Da quel momento, mi sembrò che il tempo si fosse fermato. Vidi chiaramente il semaforo che diventava rosso, e Edo che frenava. Superammo il semaforo, mentre uno stridio terrificante accompagnato da un odore di plastica bruciata mi graffò le orecchie. Invece di fermarsi, il motorino scivolò in avanti... e una luce accecante mi costrinse a chiudere gli occhi. Percepii però lo schianto, il rumore assordante di lamiera che si accartocciava, e venni sbalzata via, nonostante fossi aggrappata alla schiena ampia di Edo con tutte le forze e la paura che avevo.
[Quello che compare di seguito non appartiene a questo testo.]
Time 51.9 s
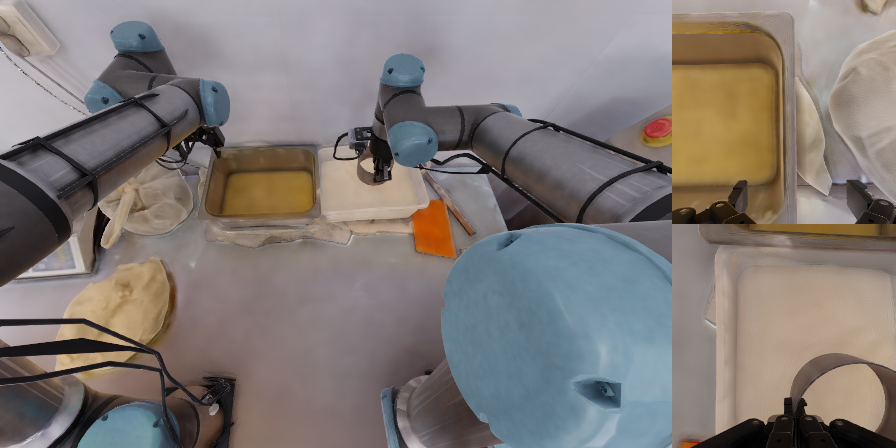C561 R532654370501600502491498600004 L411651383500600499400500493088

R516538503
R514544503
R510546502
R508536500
Atterrai in una posizione strana, ma sbattei violentemente la testa a terra. L’urto mi fece esplodere migliaia di puntini colorati davanti agli occhi, e sbattere i denti. Immediatamente sentii dolore ovunque: mi sembrava che la testa stesse per esplodermi, ogni respiro mi faceva male e non c’era un centimetro del mio corpo che non urlasse per l’impatto.
Edo.
Il pensiero di lui mi fece alzare in piedi nonostante la testa mi girasse da morire, nonostante ogni respiro fosse un dolore lancinante al petto, nonostante tutto il mio corpo si rifiutasse di camminare, ignorai il dolore e barcollai in avanti, guardandomi intorno per cercarlo.
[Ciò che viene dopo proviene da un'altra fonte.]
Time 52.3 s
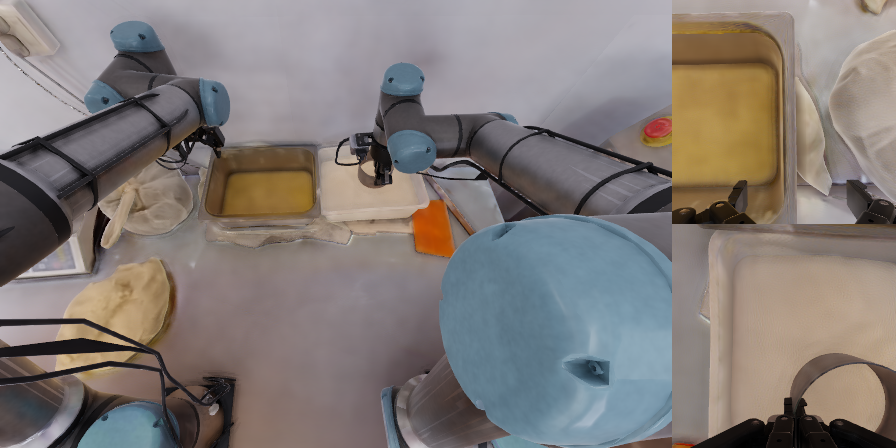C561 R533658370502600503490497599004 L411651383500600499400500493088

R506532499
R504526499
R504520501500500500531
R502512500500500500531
Vidi la macchina che ci era venuta addosso, ferma in mezzo alla strada, con ancora i fari accesi, e lo sportello aperto, e poi a qualche metro di distanza il motorino, ridotto a pezzi.
E poi, dall’altra parte della strada, c’era Edo, sdraiato a terra, con due persone attorno. Corsi verso di lui, con il terrore che mi attanagliava le viscere, e urlai.
Lui era lì, con un taglio sulla fronte che gocciolava sangue sui suoi occhi azzurri pieni di lacrime. Scoppiai a piangere anche io, e mi coprii la bocca con le mani.
« Edo... Edo... Mio Dio... Non può essere.... » singhiozzai, senza riuscire a mettere insieme una frase di senso compiuto.
Lui cercò di rispondere, ma del sangue gorgogliò fuori dalla sua bocca e tossì, sputando altro sangue sulla sua maglietta bianca, e sporcandosi le labbra e i denti. Ero terrorizzata, gli presi una mano e continuai a piangere, mentre da qualche parte qualcuno disse che stavano arrivando i soccorsi.
« Non dire niente Edo... sono qui con te... andrà tutto bene, vedrai... »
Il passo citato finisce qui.